LIQUIDITY AND CAPITAL RESOURCES

     The Partnership. The Partnership's source of cash has been the net proceeds
of its offerings of limited partnership interests. Historically, the
Partnership's principal uses of cash have been capital contributions to the
Company in order to fund the Partnership's proportionate share of the
construction costs of the South Herts System. As discussed below, the General
Partner believes that no additional capital contributions will be required to
fund the completion of construction and operations of the South Herts System.
Accordingly, in the future, the Partnership's uses of cash will be restricted to
covering its administration costs (principally insurance premiums, legal and
accounting costs associated with the Partnership's annual audit and periodic
regulatory filings and general administration). As of March 31, 1999 the
Partnership had current liabilities of $1,326,805 most of which were payable to
the General Partner.

     The Company. On April 18, 1995 the Company entered into an agreement with
two major banks to provide a (pound)25,000,000 revolving and term loan credit
facility agreement maturing on December 31, 2003 (the "South Herts Credit
Agreement"). On October 18, 1996, (pound)5,000,000 was canceled and the facility
reduced to (pound)20,000,000.

     The General Partner believes that the South Herts Credit Agreement will be
sufficient to fund the completion of construction and operation of the South
Herts System. The amount outstanding under the facility at March 31, 1999 was
(pound)18,962,250 ($30,614,149) and this amount was all drawn under Facility B.

YEAR 2000 ISSUE

     The year 2000 problem results from the use of two digits rather than four
to define the year in computer hardware and software and in electronic
equipment. When electronic systems process dates before and after January 1,
2000, they may recognise a date represented by "00" as indicating the year 1900,
instead of 2000. Unless steps are taken to re-programme affected equipment and
re-write software, this may create processing ambiguities that can cause errors
and system failures, the effects of which may be limited or pervasive depending
on the computer chip, system or software, and its location and function. By
definition, the precise effects of the problem can only be estimated in advance
and will not be known with certainty until into and even after the year 2000
itself.

     The Company's operations are highly dependent upon equipment with embedded
computer technology (network, switches etc), the widespread failure of which
would have a material adverse impact on its results of operations.

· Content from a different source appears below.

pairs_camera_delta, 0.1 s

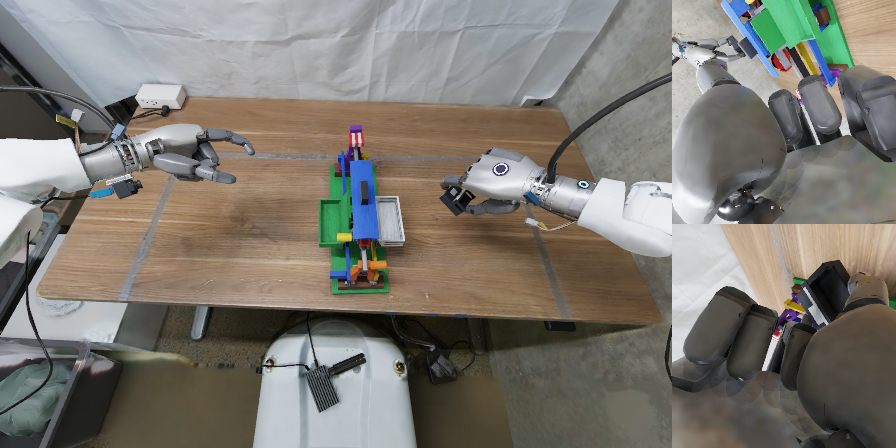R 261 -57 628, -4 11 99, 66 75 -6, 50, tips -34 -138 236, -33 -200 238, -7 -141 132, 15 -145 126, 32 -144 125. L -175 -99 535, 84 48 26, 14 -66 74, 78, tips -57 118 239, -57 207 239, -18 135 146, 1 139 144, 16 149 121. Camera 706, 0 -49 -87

The problem
may be exacerbated because of the interdependence of computer and
telecommunications systems throughout the world: the operation of our business
depends not only on our own computer systems and equipment, but also on those of
our customers, suppliers and the other telecommunications operators with whom we
inter-connect to deliver traffic. In particular, we are dependent on the timely
completion by suppliers (particularly providers of IT) of corrective work on IT
hardware, software and systems, and on embedded chip equipment. Furthermore, we
have no direct influence over the actions taken by our customers to address
their own year 2000 problems, with the result that the functionality of fully
compliant customer premises equipment may be compromised by failures in a
customer's own systems.

     Given the complexity of the problem, it is not possible for any
organisation to guarantee that no problems will occur as a result of the year
2000 issue. However the Board is aware of the critical issues as they affect
Cable & Wireless Communications, including the Company, and is fully involved in
ensuring that steps are taken to ensure that an acceptable state of readiness is
achieved. To address the year 2000 issue, a Year 2000 Programme has been set up
which includes a comprehensive review to identify systems and equipment (both in
the Company and in third party vendors) that could be affected by the year 2000
issue. The overall objective of the Programme is to ensure that Cable & Wireless
Communications maintains continuity of business and service to its customers,
before, during and after the roll-over into year 2000. The team steering the
Programme is chaired by the Chief Executive Officer, and also contains other
senior management members such as the directors responsible for operations,
finance and risk. The steering team receives a formal report on the Programme
monthly, and the Audit Committee has a standing agenda item on the Programme's
progress.

     In addition, the Group is a member of the Telecommunications Operators'
Forum, a group of over 40 of the UK's principal telecommunication providers
which has been working for two years to ensure that adequate processes are in
place to address the year 2000 issue as it affects the industry. The Forum
recently instigated a process of peer audit to review the adequacy of members'
millennium programmes. The Group's Year 2000 Programme has been audited by two
other UK operators under the auspices of OFTEL, and was deemed to be well
managed with a strong control element.

     Cable & Wireless Communications also benefits from the Year 2000 Programme
of Cable and Wireless plc which has a strong international element and through
which the Group participates in testing of international interconnect.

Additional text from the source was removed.